Screenshot of www.kitazono.jp

 でも加齢で食欲が細くなってきて、野菜不足や魚介類を食べることが少ない場合には有益と考えられることをお話した。
 ボケ防止に『DHA』はどうかとも質問され、これも同様に答えた。
 ちょっと芸が無かったかもしれない。
 いや、芸は必要無いんだけど。
 ところがそこで、病院に通院していて、カルシウム・ビタミンB12・ビタミンEを処方されており、そことは別な病院で『当帰湯』が不眠に処方されていると分かった。
 『当帰湯』は本来、胸痛や胸背痛とか肋間神経痛などに使われるはずなんだけど、血行不良の改善を狙ってるのかな?
 そんな疑問を持ったんだけど、それ以上に問題なのが、それぞれの担当医には処方されている物について知らせていないという。
 うへぇ、そんな状況でドラッグストアーに肝油ドロップやサプリメントを買いに来られても困ります(^_^;)
 しかも、漢方薬の方の担当医は石原結實先生だそうな。
 それが本当なら、石原先生を頼らないのはモッタイナイ話じゃないですか……。
 どうしても何か買っていきたいらしく、『DHA・EPA』のサプリメントを売ってしまったけど、それぞれの担当医には、ちゃんと報告して下さいね(;´Д`)ノ~
Screenshot of www.ishihara-yumi.com

 ご主人に湿疹の薬を頼まれたというお客様が来店され、症状を尋ねると、頬に赤味と痒みがあり、『ラナケインS』を使っていたとのこと。

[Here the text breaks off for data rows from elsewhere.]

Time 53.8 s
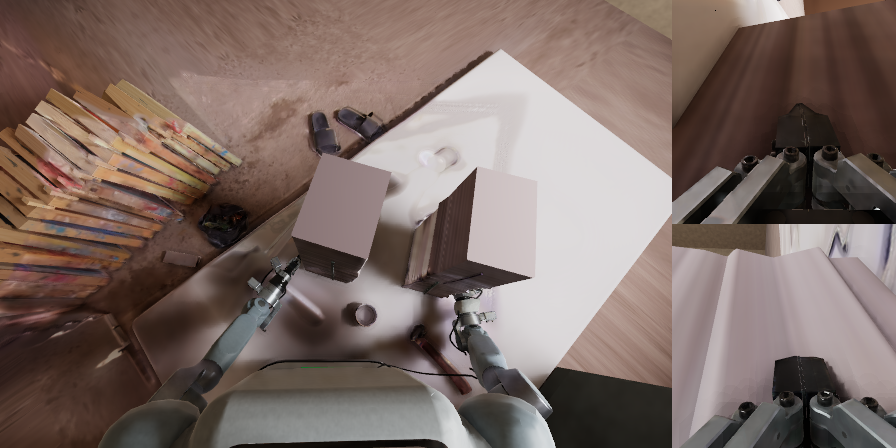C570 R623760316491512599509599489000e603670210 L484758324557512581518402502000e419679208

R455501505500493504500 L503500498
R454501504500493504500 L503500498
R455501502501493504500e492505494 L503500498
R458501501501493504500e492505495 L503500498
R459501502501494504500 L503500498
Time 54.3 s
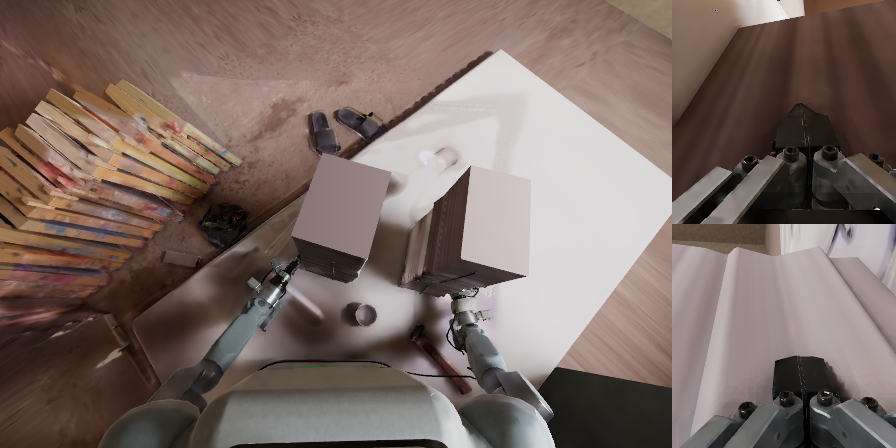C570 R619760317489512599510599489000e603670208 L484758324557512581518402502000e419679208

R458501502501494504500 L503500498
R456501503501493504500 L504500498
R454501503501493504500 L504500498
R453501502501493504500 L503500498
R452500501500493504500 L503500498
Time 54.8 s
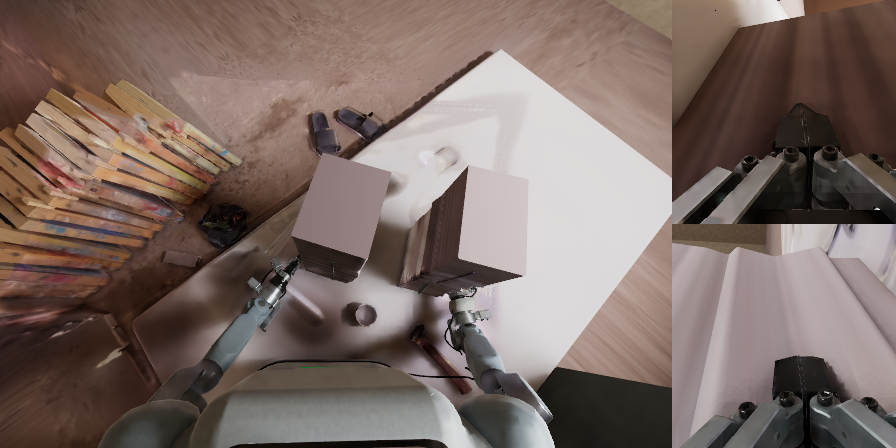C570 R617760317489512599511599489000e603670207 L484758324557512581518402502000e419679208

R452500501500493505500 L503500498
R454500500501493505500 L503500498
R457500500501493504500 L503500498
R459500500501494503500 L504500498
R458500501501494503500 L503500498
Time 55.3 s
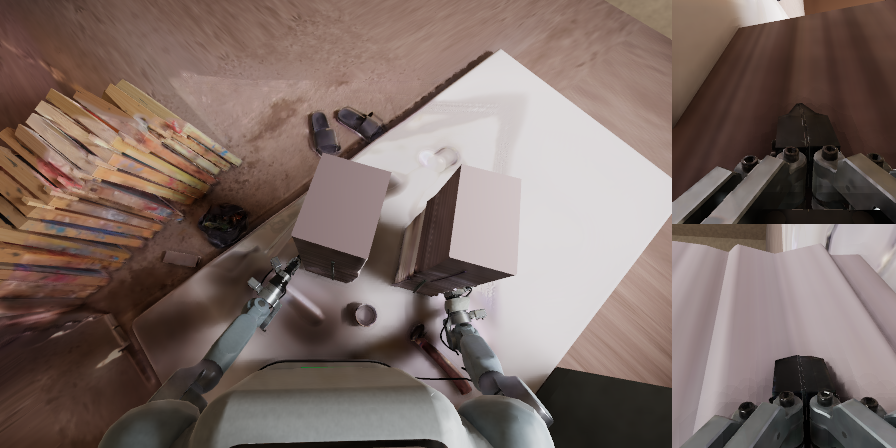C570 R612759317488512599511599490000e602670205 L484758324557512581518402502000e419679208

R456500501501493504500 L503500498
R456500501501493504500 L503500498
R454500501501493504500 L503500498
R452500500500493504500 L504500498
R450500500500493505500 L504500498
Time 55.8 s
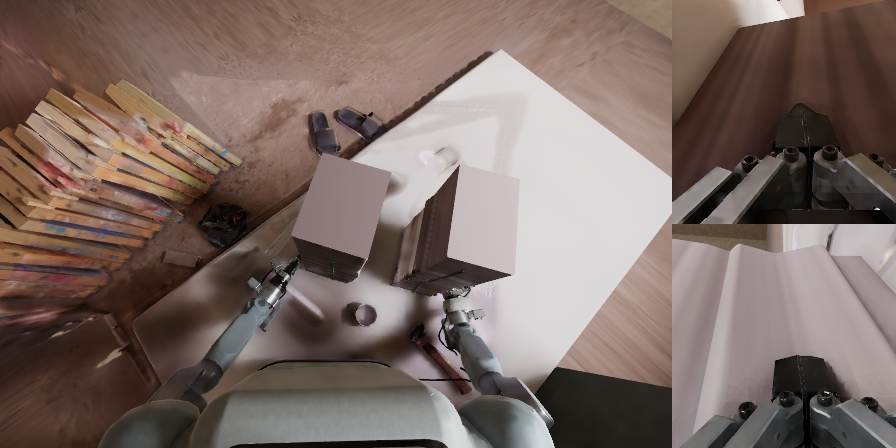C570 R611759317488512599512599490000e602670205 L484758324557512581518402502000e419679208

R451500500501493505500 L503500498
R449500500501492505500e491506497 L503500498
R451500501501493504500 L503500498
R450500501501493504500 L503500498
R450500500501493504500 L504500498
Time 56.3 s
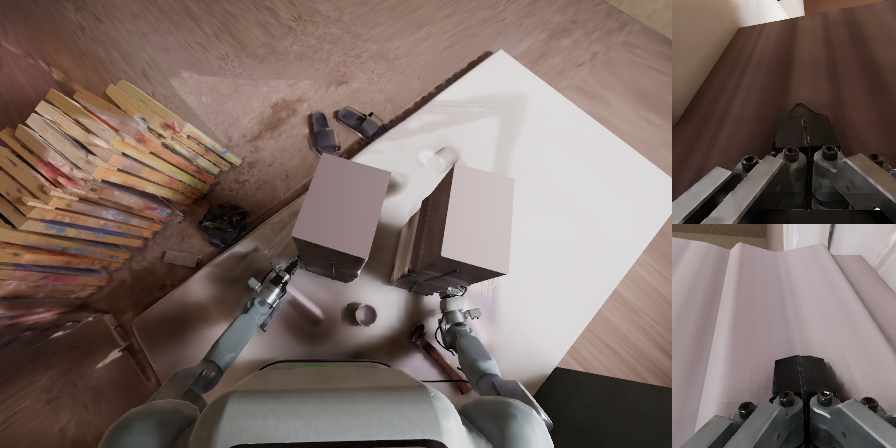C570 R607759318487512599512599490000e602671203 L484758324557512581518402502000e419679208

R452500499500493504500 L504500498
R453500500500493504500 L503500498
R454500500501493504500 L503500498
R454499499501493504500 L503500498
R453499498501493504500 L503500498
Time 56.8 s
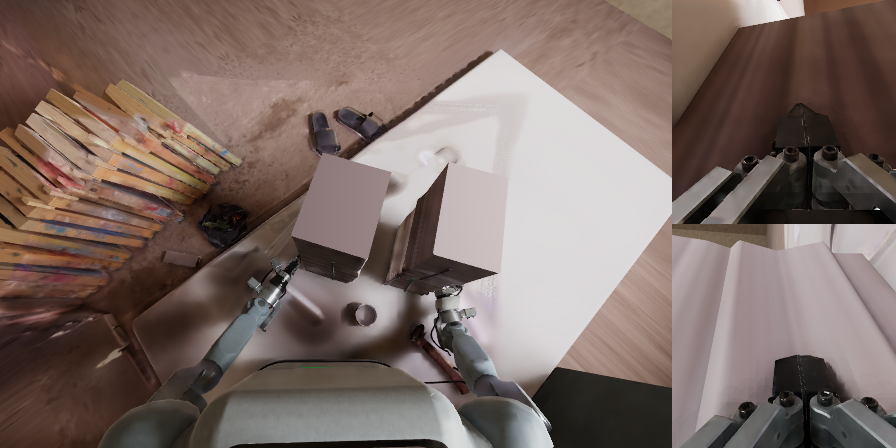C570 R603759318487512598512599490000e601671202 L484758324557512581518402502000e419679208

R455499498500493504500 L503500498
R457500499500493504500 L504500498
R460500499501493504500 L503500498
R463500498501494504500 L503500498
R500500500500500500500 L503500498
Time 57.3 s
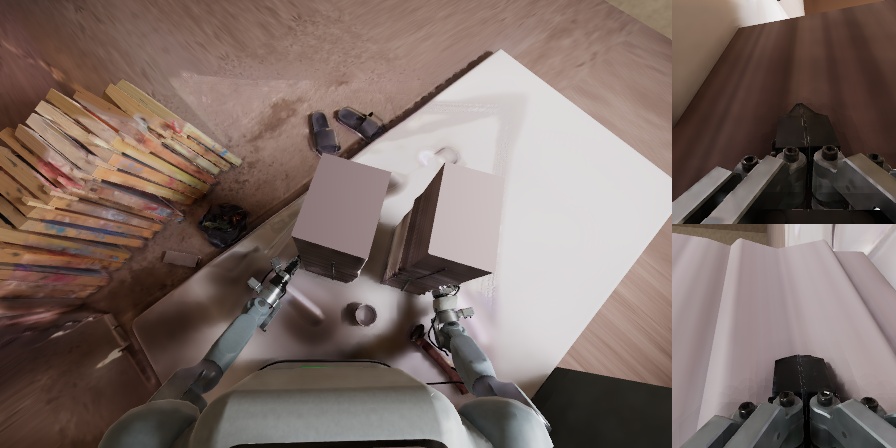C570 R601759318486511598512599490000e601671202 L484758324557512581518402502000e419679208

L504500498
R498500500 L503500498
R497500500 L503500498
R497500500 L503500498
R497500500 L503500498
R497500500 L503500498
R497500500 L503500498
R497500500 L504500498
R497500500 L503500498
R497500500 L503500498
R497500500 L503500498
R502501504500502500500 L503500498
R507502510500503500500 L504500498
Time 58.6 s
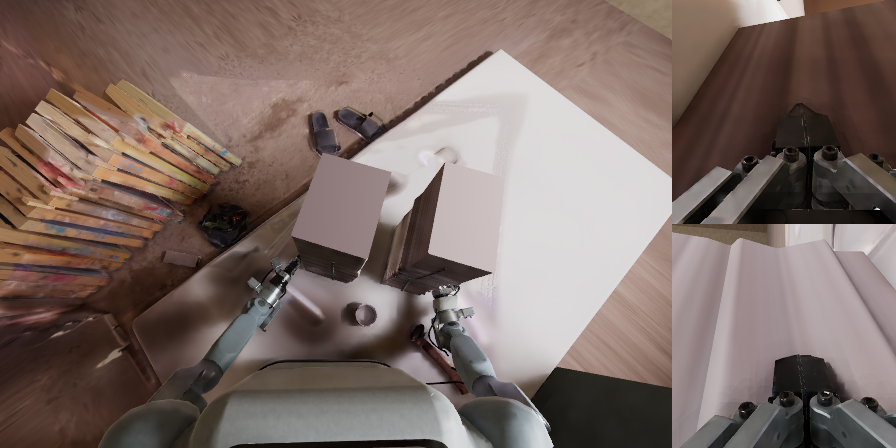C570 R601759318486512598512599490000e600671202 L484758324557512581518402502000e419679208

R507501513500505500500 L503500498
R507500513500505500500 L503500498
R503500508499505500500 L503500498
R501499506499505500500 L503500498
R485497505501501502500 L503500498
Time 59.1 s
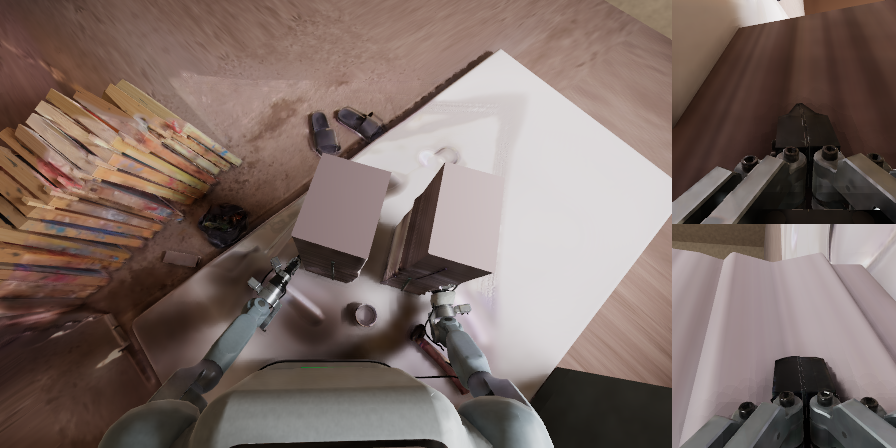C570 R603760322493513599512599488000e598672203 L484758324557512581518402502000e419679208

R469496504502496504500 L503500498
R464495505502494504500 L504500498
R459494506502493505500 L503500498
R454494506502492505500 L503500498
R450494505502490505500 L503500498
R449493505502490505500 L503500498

 ステロイド剤じゃないから顔に塗るのは問題無いし、局所麻酔成分が入っているから痒みを抑えるのにも適しているのは確か。
 発症も、しょっちゅうという訳では無いそうなので、同じく『ラナケインS』でも構わないとも考えられる。
 でも、皮膚疾患は薬を変えて経過観察をすることで、より適する物を探すということも考えられる。
 もちろん、それで劇的に改善するケースもあれば、悪化させてしまうケースもあるから、気軽に勧められる話ではないんだけど。
 なにより、発症する時のキッカケは分からないというし。
 でも、同じ場所に繰り返し現れるというのも気になる。
 お客様にはリスクの話もしたうえで、別な角度から検証するために副腎皮質ホルモンの『ロコイダンクリーム』を使ってみることを提案して、試していただく事になった。
 そして、発症した時や、症状か軽くなる時に、気温や体調、食べた物などをメモして、病院を受診するよう勧めた。
 本人が来店していない時に、こういう実験的な手法は避けたいところなんだけど。
 ドラッグストアーに薬を買いに来る人の多くは頼まれ物で、頼んだ方は毎回同じ物を使うことに疑問も思っていなかったりするから、そうなると別な薬を試してみることも、病院を受診してみることも、家族の人から伝えてもらうしか方法が無い。